First, we have what to me is a surprising number of people with pensions. Most workers do not anymore, pensions having been phased out by many private companies and replaced by IRAs starting in the '70s and then 401ks. The retired cohorts on this forum seem to include some who got in on the tail end of the private company pension era. There are also quite a few former government and military retirees. To hang with a single company or the government/military long enough to qualify for a pension is an achievement by today's standard career strategy of hopping around from one company to another. The retirees here are a disciplined bunch.

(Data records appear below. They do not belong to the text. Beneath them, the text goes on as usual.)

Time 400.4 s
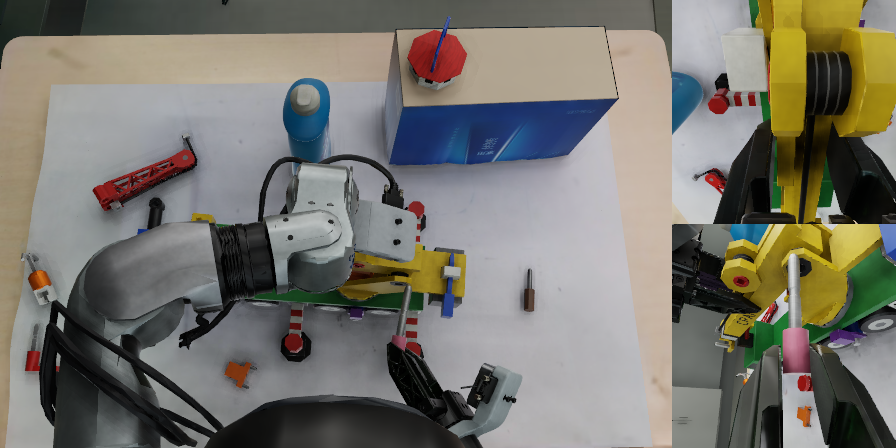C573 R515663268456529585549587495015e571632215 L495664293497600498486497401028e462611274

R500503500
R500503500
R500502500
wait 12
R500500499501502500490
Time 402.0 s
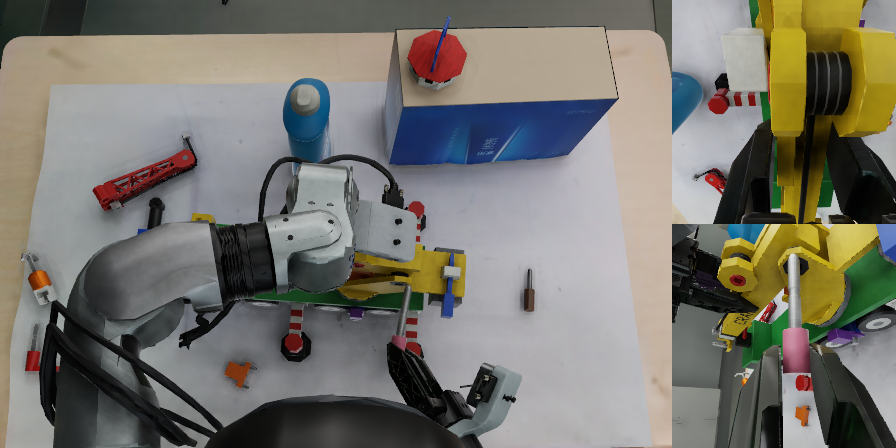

The earliest retirees here retired in, what, maybe around 2000? The Class of 2000 has done fine, as have all the cohorts between then and now. FIRECalc also simulates grim cohorts like the Class of 1966. We here are spending more or less around the classic 4% because that is the historical average safe withdrawal rate, and I get the impression we here are a conservative bunch. After all, most here are not just R but RE, and that took discipline--discipline that's hard to shake, even if the numbers may support a higher spending rate. The dotcom bubble of 2000 and the Great Recession of 2008 were mere blips, historically speaking, but many of us here are apparently not ready to discount the possibility of a 1929 style crash. If we were, we would exclude what we consider anomalous eras from our simulations. I do not have an opinion whether all that came before, say, the 1930s is poor data to use to plan our retirement savings and spending. I know articles have been written about it.
There are probably others out there who do not participate on this forum who spend more freely and are indeed seeing, or at some point in the next 20 or 30 years will see, the line on the graph bending toward their 90th or 100th birthday date. When I started this thread, I had just returned from a get-together in which someone had remarked they were thinking of retiring, and someone else who was already retired was apparently suggesting a 10 percent withdrawal rate could be sustainable. Yes, that person said, they were in fact spending down their savings, but they were confident they could steer the ship with enough precision that it would just last their lifetime.